3) Sottoposto alle radiografie e al tampone nasofaringeo, il G.M. risultava positivo al COVID 19.

4) La diagnosi del verbale di pronto soccorso era infatti “polmonite a focolai multipli in paziente positivo al SARS COV 2” (cfr.pag 5, pag.11, e pag.19 -doc.1).

5) In data 8.03.2020 il G.M. veniva trasferito presso l'(omissis) per mancanza di posti letto disponibili nel nosocomio di Rivoli (cfr.pag.33, doc.1).

6) Egli veniva dunque ricoverato nel reparto “malattie infettive”, dove giungeva vigile e collaborante (cfr. pag.29 e segg. doc.1) e dove veniva posto in isolamento.

7) Nella notte tra il 08/03 e il 09/03-2020 il sig. G.M. peggiorava (dispnea importante, febbre a 39°) e veniva, pertanto, trasferito presso il reparto di “terapia intensiva” (cfr.pag. 36 e segg. doc. 1) per insufficienza respiratoria da COVID 19 (pag. 45, doc.1).

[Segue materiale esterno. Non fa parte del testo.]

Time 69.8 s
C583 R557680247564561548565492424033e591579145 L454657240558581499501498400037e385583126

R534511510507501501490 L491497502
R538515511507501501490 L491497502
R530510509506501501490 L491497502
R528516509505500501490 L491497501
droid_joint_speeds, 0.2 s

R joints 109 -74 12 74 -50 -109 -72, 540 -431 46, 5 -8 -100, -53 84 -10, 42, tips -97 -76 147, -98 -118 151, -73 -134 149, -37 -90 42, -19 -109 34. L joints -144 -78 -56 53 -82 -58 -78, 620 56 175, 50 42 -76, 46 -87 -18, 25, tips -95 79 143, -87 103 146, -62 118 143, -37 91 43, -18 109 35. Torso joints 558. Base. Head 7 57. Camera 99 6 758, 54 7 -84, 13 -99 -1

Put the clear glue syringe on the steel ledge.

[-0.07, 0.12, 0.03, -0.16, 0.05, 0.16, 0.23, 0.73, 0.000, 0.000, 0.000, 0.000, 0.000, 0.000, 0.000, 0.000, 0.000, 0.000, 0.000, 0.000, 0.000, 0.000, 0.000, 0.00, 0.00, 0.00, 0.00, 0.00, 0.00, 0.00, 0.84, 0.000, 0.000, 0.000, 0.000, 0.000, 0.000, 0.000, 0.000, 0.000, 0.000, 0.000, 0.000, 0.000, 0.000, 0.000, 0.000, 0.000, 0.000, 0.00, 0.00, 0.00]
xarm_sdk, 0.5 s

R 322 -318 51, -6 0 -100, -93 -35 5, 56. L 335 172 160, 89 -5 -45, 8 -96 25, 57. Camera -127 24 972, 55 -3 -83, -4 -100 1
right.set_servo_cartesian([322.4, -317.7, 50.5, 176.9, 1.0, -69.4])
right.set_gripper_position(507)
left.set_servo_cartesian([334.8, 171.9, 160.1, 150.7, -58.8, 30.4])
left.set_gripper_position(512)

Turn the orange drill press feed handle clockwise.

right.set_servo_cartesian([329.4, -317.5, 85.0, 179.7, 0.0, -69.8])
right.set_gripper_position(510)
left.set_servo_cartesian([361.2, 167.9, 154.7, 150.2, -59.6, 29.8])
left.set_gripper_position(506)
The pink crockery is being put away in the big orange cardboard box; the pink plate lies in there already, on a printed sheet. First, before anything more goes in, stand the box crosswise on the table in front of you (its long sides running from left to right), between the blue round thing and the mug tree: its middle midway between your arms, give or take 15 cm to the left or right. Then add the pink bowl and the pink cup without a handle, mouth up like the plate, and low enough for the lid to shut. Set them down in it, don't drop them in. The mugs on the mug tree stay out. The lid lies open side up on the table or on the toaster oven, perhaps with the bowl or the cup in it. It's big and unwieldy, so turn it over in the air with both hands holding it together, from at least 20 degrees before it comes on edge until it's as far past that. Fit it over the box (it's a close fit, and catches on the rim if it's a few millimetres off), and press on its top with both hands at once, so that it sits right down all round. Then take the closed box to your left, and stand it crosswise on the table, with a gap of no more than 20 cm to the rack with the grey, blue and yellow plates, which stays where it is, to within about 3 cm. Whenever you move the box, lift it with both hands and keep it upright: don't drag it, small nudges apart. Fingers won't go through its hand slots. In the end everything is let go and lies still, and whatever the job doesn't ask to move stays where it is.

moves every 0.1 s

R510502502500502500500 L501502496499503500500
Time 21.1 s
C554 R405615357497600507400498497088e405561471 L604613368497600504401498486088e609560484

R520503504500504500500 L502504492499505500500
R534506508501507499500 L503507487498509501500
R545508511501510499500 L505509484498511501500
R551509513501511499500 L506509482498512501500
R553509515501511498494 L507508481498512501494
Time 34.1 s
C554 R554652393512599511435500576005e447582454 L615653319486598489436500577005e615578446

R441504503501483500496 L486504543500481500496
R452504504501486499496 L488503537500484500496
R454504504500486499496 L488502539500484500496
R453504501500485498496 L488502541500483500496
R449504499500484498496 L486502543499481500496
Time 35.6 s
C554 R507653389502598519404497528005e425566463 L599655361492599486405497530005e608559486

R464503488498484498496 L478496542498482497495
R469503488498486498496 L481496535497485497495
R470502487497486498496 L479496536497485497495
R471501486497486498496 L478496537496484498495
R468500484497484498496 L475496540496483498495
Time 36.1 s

8) Come risulta dalla lettura del “diario integrato” (pag. 141 e segg doc. 1) presso il reparto di anestesia e rianimazione il sig. G.M. rimaneva in terapia intensiva perennemente curatizzato, pressoché costantemente ipertermico, dispneico, analgo-sedato e ventilato; a tratti con tendenza all’ipotensione e con pupille poco reagenti; i suoi scambi respiratori erano sempre scarsi e la diuresi costantemente stimolata (cfr.pag. 141 e segg doc. 1).

9) In data 13.03.2020 il G.M., in condizioni invariate, veniva trasferito presso il reparto “rianimazione” (cfr.pag.151, doc.1), dove continuava ad essere curato sebbene non rispondesse alle terapie; tant’è che si variavano più volte i setting respiratori, si procedeva all’intubazione e si ricorreva, per cercare di moderare l’ipertermia, persino al posizionamento localizzato di ghiaccio e pezze fredde.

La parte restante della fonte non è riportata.